Australia’s Anti-Encryption Laws Draws Fresh Fire From FastMail, Mozilla

Australia’s anti-encryption laws is drawing fresh fire from members of the technology community. This time, it’s coming from FastMail and Mozilla.

Last December, Australia passed a first of its kind anti-encryption law in the lower house. The law would compel organizations to implement backdoors on anything that involves encryption for the purpose of eavesdropping for law enforcement. The process was rushed and the laws were passed despite the backlash from the technology sector operating in the country.

The passage has left many companies to contemplate going as far as fleeing the country. Others say they will stay and fight. An example of that is encrypted messaging app Signal saying that they won’t comply with installing any kind of back door simply because of the way the system is built.

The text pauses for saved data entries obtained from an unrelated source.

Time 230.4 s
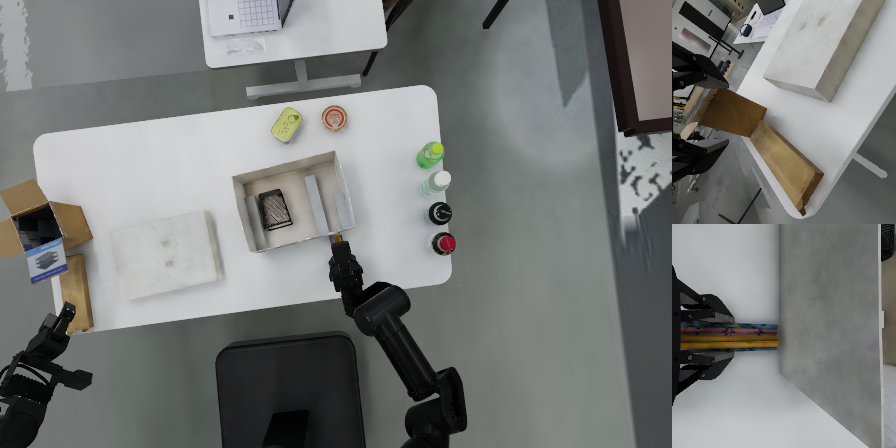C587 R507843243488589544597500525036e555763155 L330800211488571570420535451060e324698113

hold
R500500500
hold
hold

To make matters worse, the anti-encryption law even started to become an international incident with observers in New Zealand saying that New Zealand needs to rethink their online strategy. The strategy, of course, being that government data is being pushed towards cloud computing. If personal information is in the cloud, the question is, where is that cloud stored? As it turns out, it’s stored in Australia. With anti-encryption laws being pushed, the question then becomes: how can personal information possibly be protected on Australian land?

For the Australian governments side of things, Australia’s spy chief blasted critics. He accused them of perpetuating “myths” and accused them of being motivated by “self-interest”.

While the news somewhat died down since, that doesn’t mean the issue is still smouldering beneath the surface. Now, controversy is flaring back onto the surface of the public conciouse with fresh criticisms from companies like FastMail and open source developer Mozilla.

In a submission (PDF), FastMail said that the passage of TOLA/Assistance and Access Act has created the perception that Australia no longer respects the personal rights of privacy. All of this is in the context of data leaks and breaches occurring, The Facebook Cambridge Analytica scandal, and Europe’s General Data Protection Regulation (GDPR).

In response to the laws, FastMail says that they foresee a reduction of foreign investment. This in the context of how 90% of their user base is from non-Australian regions. Additionally, their staff have expressed concerns what this law will mean.

Meanwhile, Mozilla expressed their own concerns with the law (PDF). The company is demanding clarity that requests for backdoors must not target individuals, but instead, a designated on point person instead who can handle such a request. Additionally, they say that secret backdoors would undermine publis trust in an open source project. From their submission:

As an open source company, we are committed to developing our products and services publicly. More than just a philosophical choice, open source development allows myriad actors outside of Mozilla to identify bugs in our code, and in doing so making our products and services more resilient and secure. This benefits the hundreds of millions of people who use Mozilla products every day. Developing in the open also allows our users to have more trust in the integrity of our code. The restrictions on disclosure in TOLA around building backdoors and other “acts and things” that may be required under the law are not just antithetical to us an open source company but would undermine the security and trust of all of our users.

When the US FBI in 2016 sought to force Apple to develop new software to undermine the security of its systems in order to gain access to an encrypted iPhone, this debate played out in the public eye. This allowed security experts, civil society, other companies, and elected representatives to weigh in on the risks of this order. Yet, if the Australian government were to use their new powers under TOLA today, we wouldn’t know about it, because the law contains strict restrictions on disclosing information about any orders that are issued. Moreover, neither the orders issued under TOLA nor the limitations on talking about them have to be approved by a judge. This effectively prohibits the much-needed conversation about the appropriate limits of government surveillance as well as use of exploits that undermine the security of internet users, products, and services.

Secrecy should not be the default. If the government believes that secrecy is required in order to protect the integrity of an investigation or operation, they should have to seek an additional approval from a court of relevant jurisdiction. The Government should have to periodically justify to the court why the continuation of a restriction on disclosure is warranted, and all orders should become public eventually. While we understand that there may be a need for secrecy around the use of TARs and TANs because disclosure may alert the target of an investigation or operation, the same cannot be said of TCNs. Given that TCNs need not be tied to a specific target, operation, or investigation, there is no comparable need for restrictions on disclosure. TCNs designed to ensure that a DCP is capable of giving help could theoretically be used against any user, the vast majority of whom are not and will not ever be under suspicion. While we don’t believe Australian authorities should have these powers given the profound security and privacy risks, we believe the government should have to make the case for these capabilities in the public eye. TCNs should never be secret.

The company went on to recommend court oversight for backdoor requests, the inclusion of impartial reviews, and require that such requests would not disproportionately harm non-targetted users among other things.

So, from a privacy front, the war in Australia is far from over. It’s by no means looking good, but it’s not as though the country is a lost cause yet. As it stands now, the current Australian government has already developed a track record of ignoring expert advice. As such, whether or not this has any sort of impact remains to be seen. Still, it’s understandable that companies such as Mozilla and FastMail will take any opportunity they can to at least fight these laws. After all, their very future in the country could very well be at stake here.